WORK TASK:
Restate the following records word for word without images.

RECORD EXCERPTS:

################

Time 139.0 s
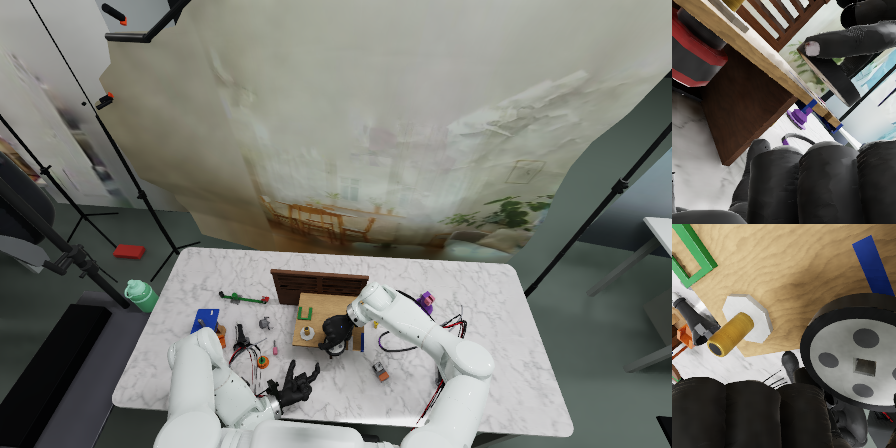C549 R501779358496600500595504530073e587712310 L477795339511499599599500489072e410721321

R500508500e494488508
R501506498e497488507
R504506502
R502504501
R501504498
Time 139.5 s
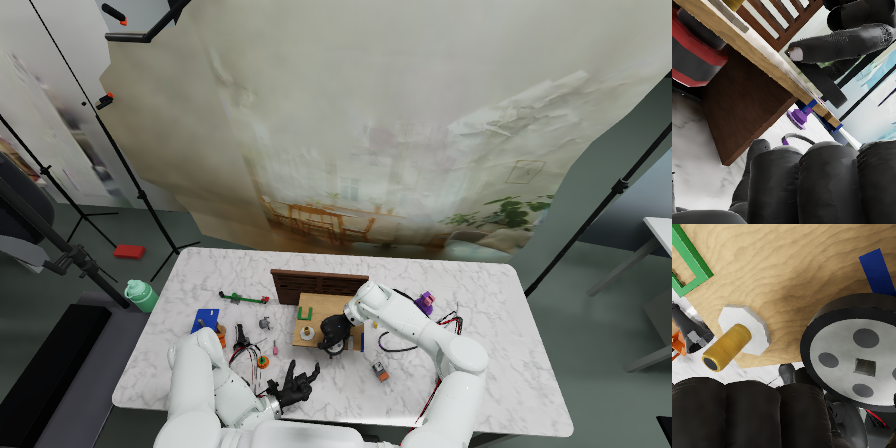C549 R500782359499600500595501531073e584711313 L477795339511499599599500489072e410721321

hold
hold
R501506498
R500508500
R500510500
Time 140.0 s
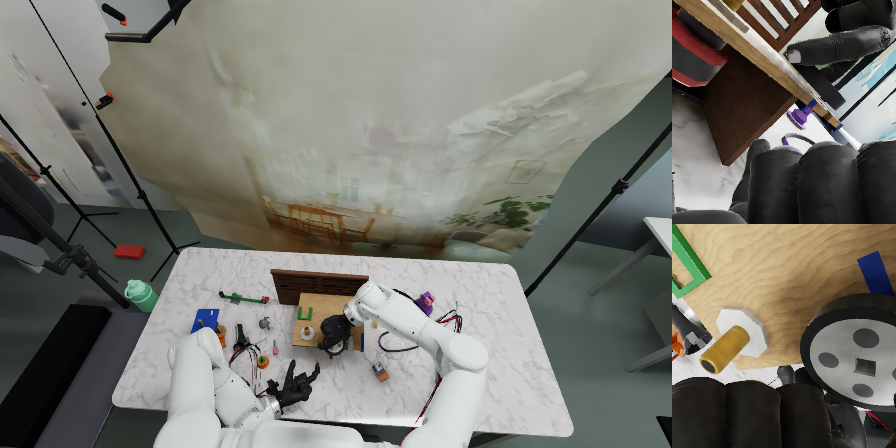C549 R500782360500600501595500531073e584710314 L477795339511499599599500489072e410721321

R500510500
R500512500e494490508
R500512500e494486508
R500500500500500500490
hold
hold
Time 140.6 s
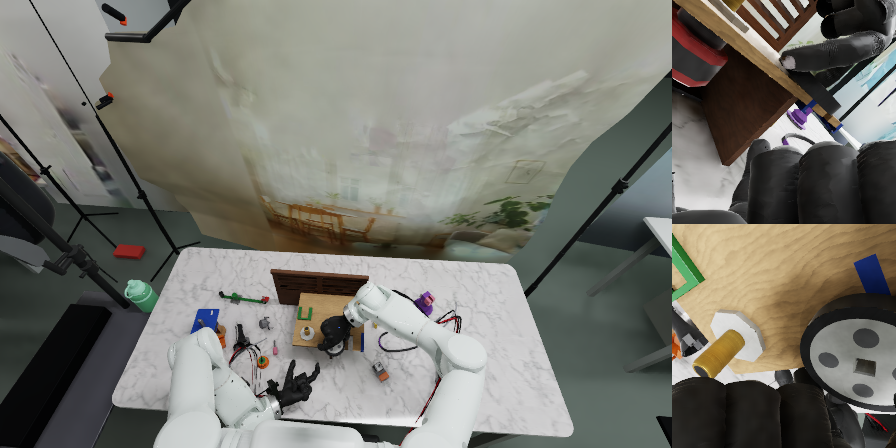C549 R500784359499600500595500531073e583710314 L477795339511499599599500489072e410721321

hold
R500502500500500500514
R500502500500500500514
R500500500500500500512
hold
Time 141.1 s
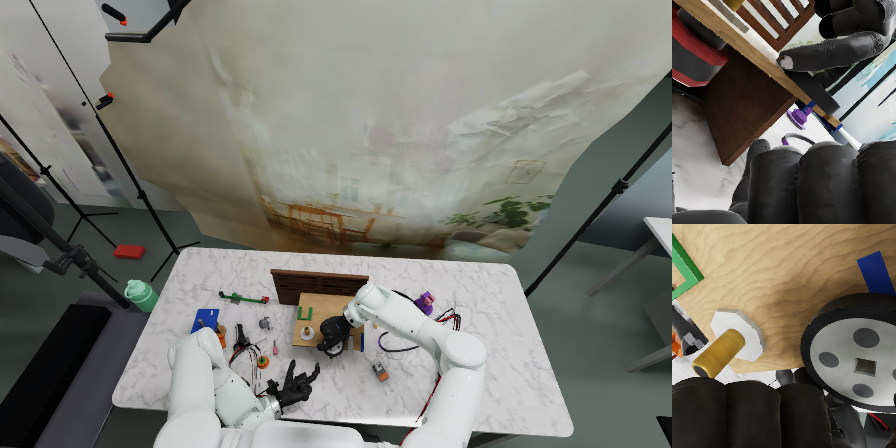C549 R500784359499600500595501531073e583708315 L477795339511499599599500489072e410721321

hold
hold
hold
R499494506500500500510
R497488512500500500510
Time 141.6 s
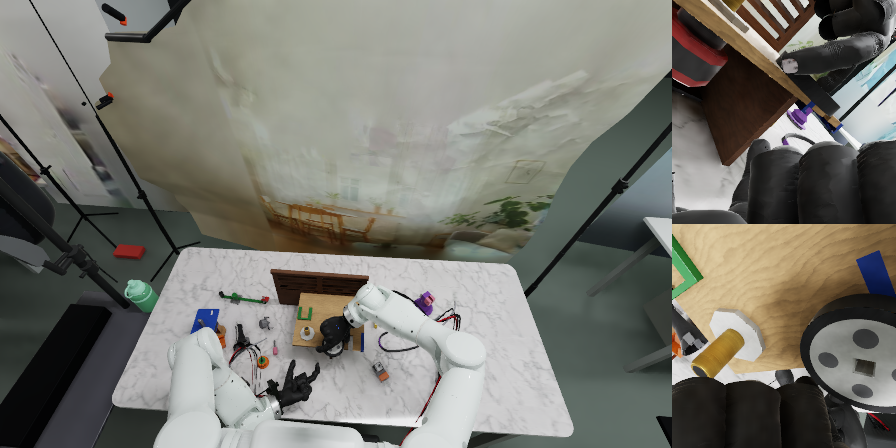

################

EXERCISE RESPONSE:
Time 139.0 s
C549 R501779358496600500595504530073e587712310 L477795339511499599599500489072e410721321

R500508500e494488508
R501506498e497488507
R504506502
R502504501
R501504498
Time 139.5 s
C549 R500782359499600500595501531073e584711313 L477795339511499599599500489072e410721321

hold
hold
R501506498
R500508500
R500510500
Time 140.0 s
C549 R500782360500600501595500531073e584710314 L477795339511499599599500489072e410721321

R500510500
R500512500e494490508
R500512500e494486508
R500500500500500500490
hold
hold
Time 140.6 s
C549 R500784359499600500595500531073e583710314 L477795339511499599599500489072e410721321

hold
R500502500500500500514
R500502500500500500514
R500500500500500500512
hold
Time 141.1 s
C549 R500784359499600500595501531073e583708315 L477795339511499599599500489072e410721321

hold
hold
hold
R499494506500500500510
R497488512500500500510
Time 141.6 s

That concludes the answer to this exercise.